Aaron Rapaport: [whispers] I love you.
[they embrace]
Agent Lacey: Do not fight that tiger, you WILL die!
Dave Skylark: You sent my friend into a tiger patch?
Rob Lowe: [replying to Skylark's question when did his baldness started] It started on "The Outsiders".
Dave Skylark: It's a fucking tiger!
Dave Skylark: When you score a Bin Laden, or a Hitler, or an 'un, you take it by the balls! It's the first rule of journalism. You give the people what they waaant!
Aaron Rapaport: That's not the first rule of journalism. I think it's like the first rule of like circuses and demolition derbies.
Aaron Rapaport: Dude! The fuck? That was John Kerry's office!
Bill Maher: [watching Dave's show] This is fucking bullshit!
Dave Skylark: [on Kim] Look at the butt-fuck.
Kim Jong-un: Good morning, Dave.
Dave Skylark: Good morning.
Aaron Rapaport: What a fuckin' bitch, am I right?
Dave Skylark: Would you like a drink or some of Aaron's cocaine?
Aaron Rapaport: Damn, she was sexy.
Aaron Rapaport: [after Sook emptys her machine gun] Whoa, girl, you're a bad ass.

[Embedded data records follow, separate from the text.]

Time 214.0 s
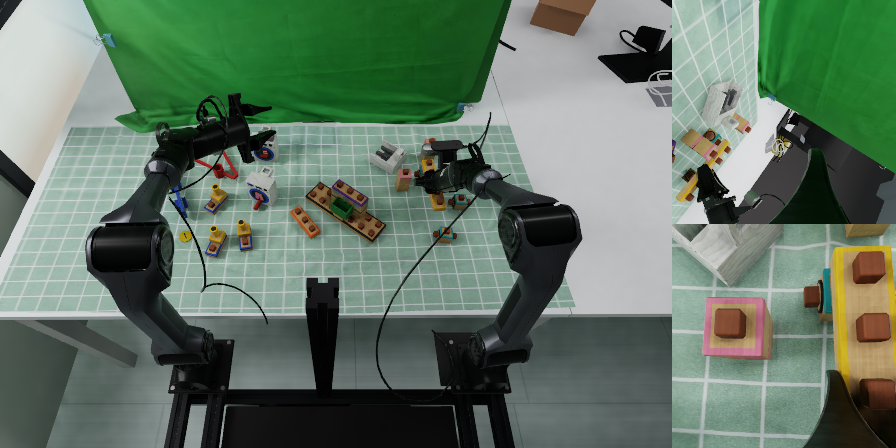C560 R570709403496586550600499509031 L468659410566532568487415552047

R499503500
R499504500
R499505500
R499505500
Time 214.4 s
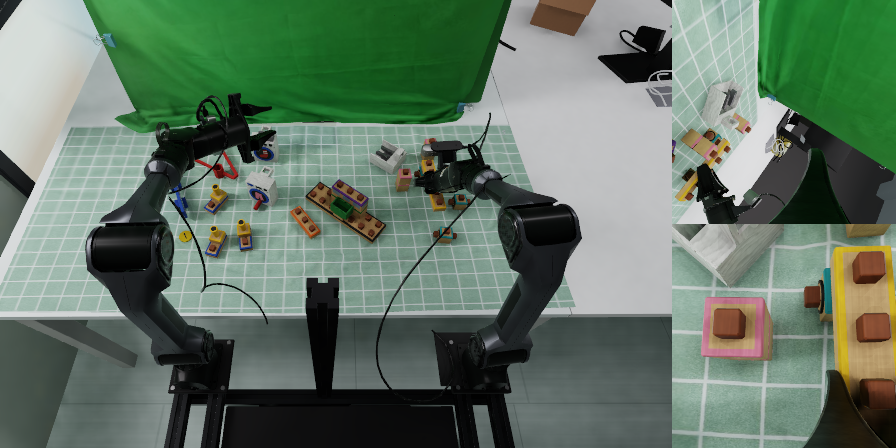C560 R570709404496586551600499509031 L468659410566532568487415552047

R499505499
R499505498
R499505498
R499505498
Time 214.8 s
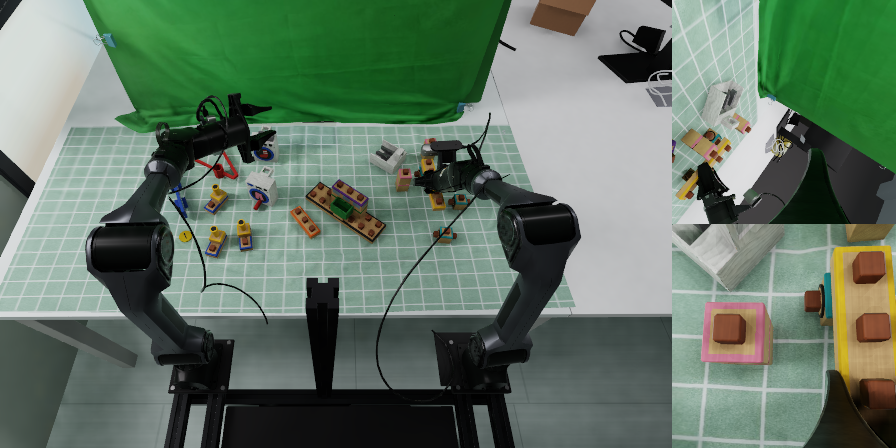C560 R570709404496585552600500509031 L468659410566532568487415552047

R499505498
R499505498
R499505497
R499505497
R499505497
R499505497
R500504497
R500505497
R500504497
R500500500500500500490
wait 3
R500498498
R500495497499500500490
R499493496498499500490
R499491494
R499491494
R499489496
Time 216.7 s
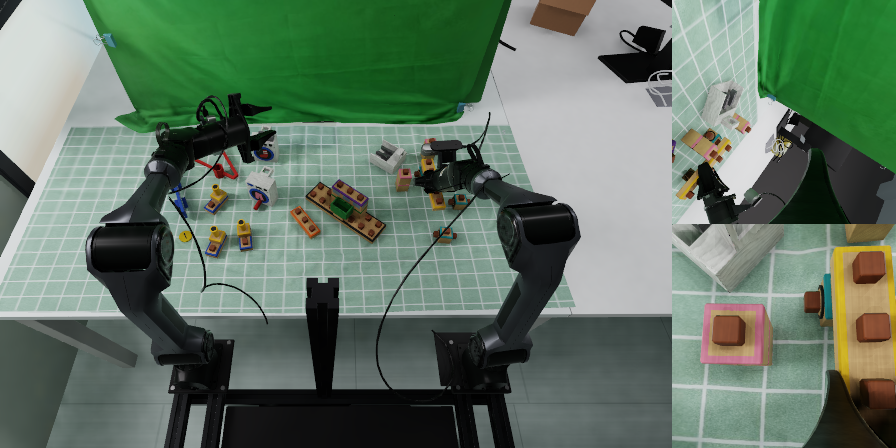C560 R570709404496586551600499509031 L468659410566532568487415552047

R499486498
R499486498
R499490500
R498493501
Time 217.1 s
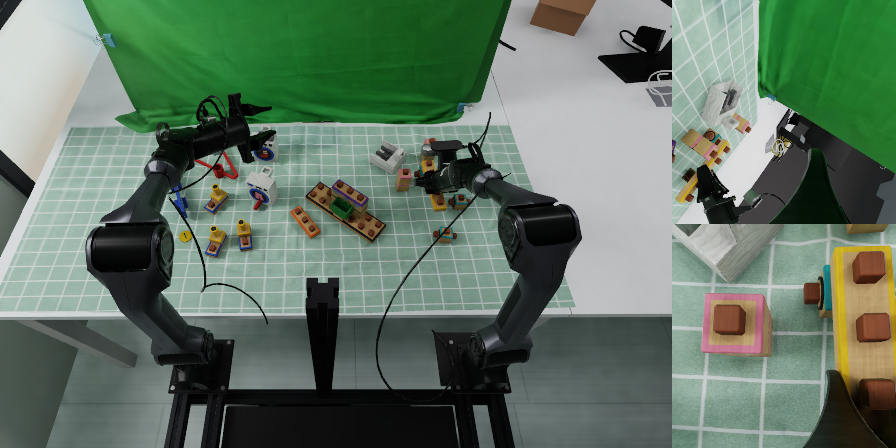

Reporter: Yo Skylark, which side of President Kim's ass you gonna kiss?
Dave Skylark: I'm not gonna kiss them, but let's just say I might give him something special with my hand
[gestures with his hand and smirks]
Dave Skylark: .
Reporter: [laughing] You gonna jerk him off?
Dave Skylark: What? No! That's a *double entendre*! I'm *foreshadowing*!
Aaron Rapaport: Shut up! Shut up! Get in the fucking car! Shut up! Shut up! Why would you say that? Why would you say that?